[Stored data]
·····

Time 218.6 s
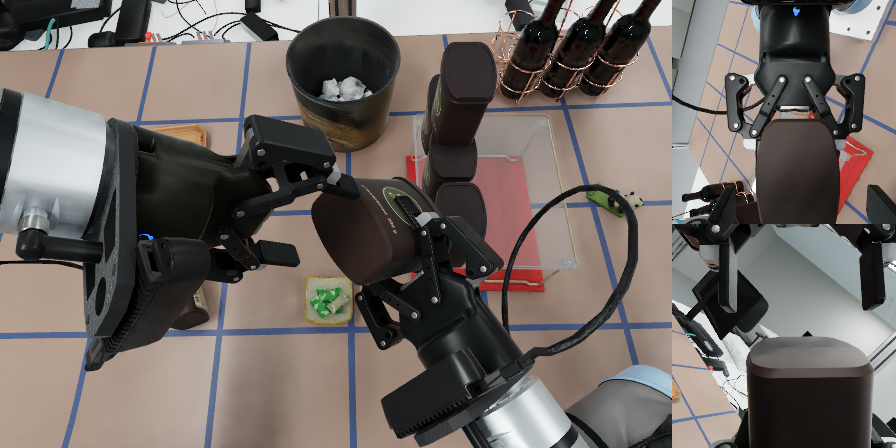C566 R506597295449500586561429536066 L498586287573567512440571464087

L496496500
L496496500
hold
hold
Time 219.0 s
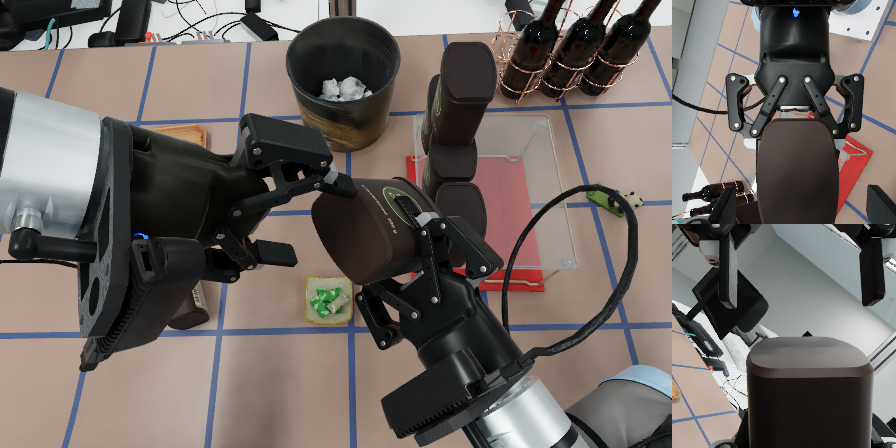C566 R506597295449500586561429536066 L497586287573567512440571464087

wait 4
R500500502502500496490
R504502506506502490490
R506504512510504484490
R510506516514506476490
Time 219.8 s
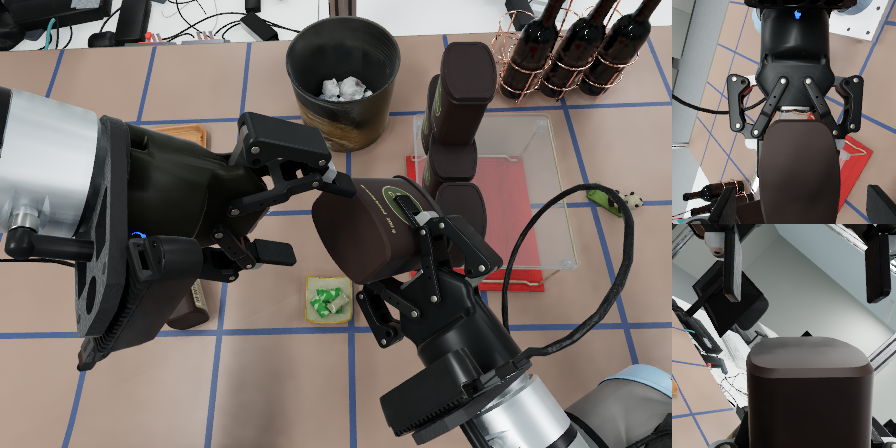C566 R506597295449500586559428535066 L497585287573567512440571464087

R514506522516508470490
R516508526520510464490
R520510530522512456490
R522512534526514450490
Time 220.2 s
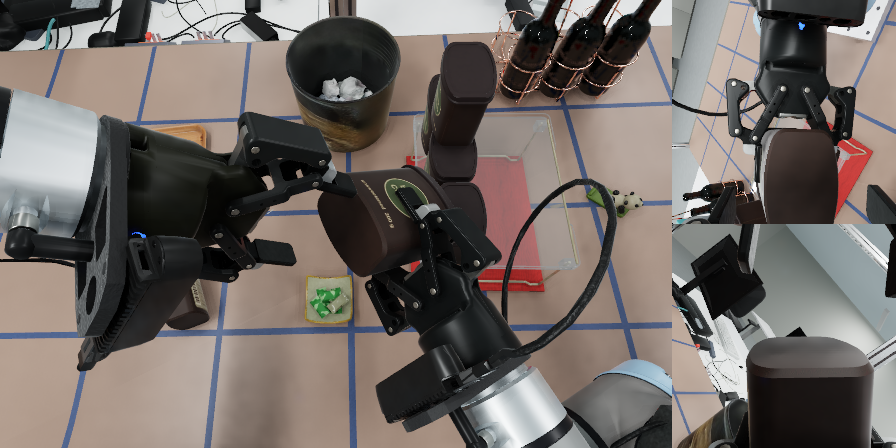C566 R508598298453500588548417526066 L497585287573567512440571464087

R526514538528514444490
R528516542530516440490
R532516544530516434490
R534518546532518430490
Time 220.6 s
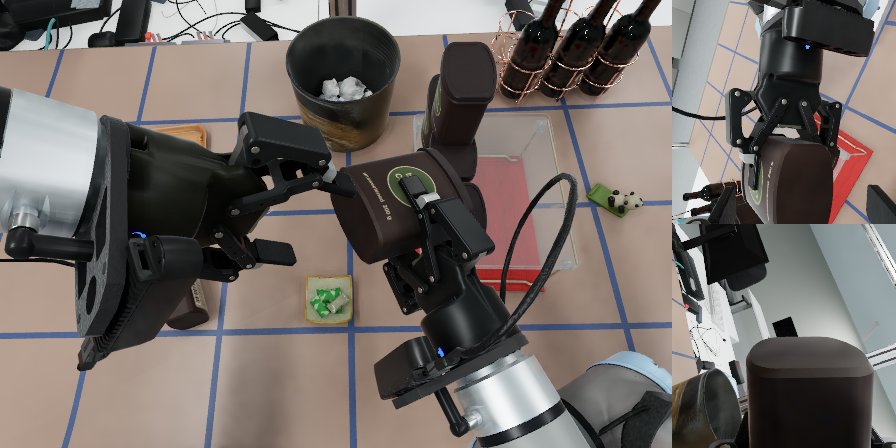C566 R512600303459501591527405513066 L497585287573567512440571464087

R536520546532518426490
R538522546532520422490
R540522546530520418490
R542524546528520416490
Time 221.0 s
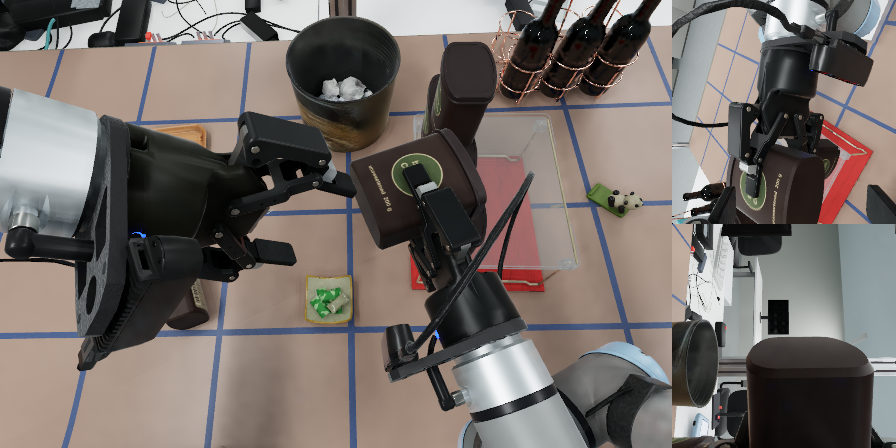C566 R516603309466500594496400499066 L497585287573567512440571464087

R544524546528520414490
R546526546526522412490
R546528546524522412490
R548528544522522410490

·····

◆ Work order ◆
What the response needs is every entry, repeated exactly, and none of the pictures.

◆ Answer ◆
Time 218.6 s
C566 R506597295449500586561429536066 L498586287573567512440571464087

L496496500
L496496500
hold
hold
Time 219.0 s
C566 R506597295449500586561429536066 L497586287573567512440571464087

wait 4
R500500502502500496490
R504502506506502490490
R506504512510504484490
R510506516514506476490
Time 219.8 s
C566 R506597295449500586559428535066 L497585287573567512440571464087

R514506522516508470490
R516508526520510464490
R520510530522512456490
R522512534526514450490
Time 220.2 s
C566 R508598298453500588548417526066 L497585287573567512440571464087

R526514538528514444490
R528516542530516440490
R532516544530516434490
R534518546532518430490
Time 220.6 s
C566 R512600303459501591527405513066 L497585287573567512440571464087

R536520546532518426490
R538522546532520422490
R540522546530520418490
R542524546528520416490
Time 221.0 s
C566 R516603309466500594496400499066 L497585287573567512440571464087

R544524546528520414490
R546526546526522412490
R546528546524522412490
R548528544522522410490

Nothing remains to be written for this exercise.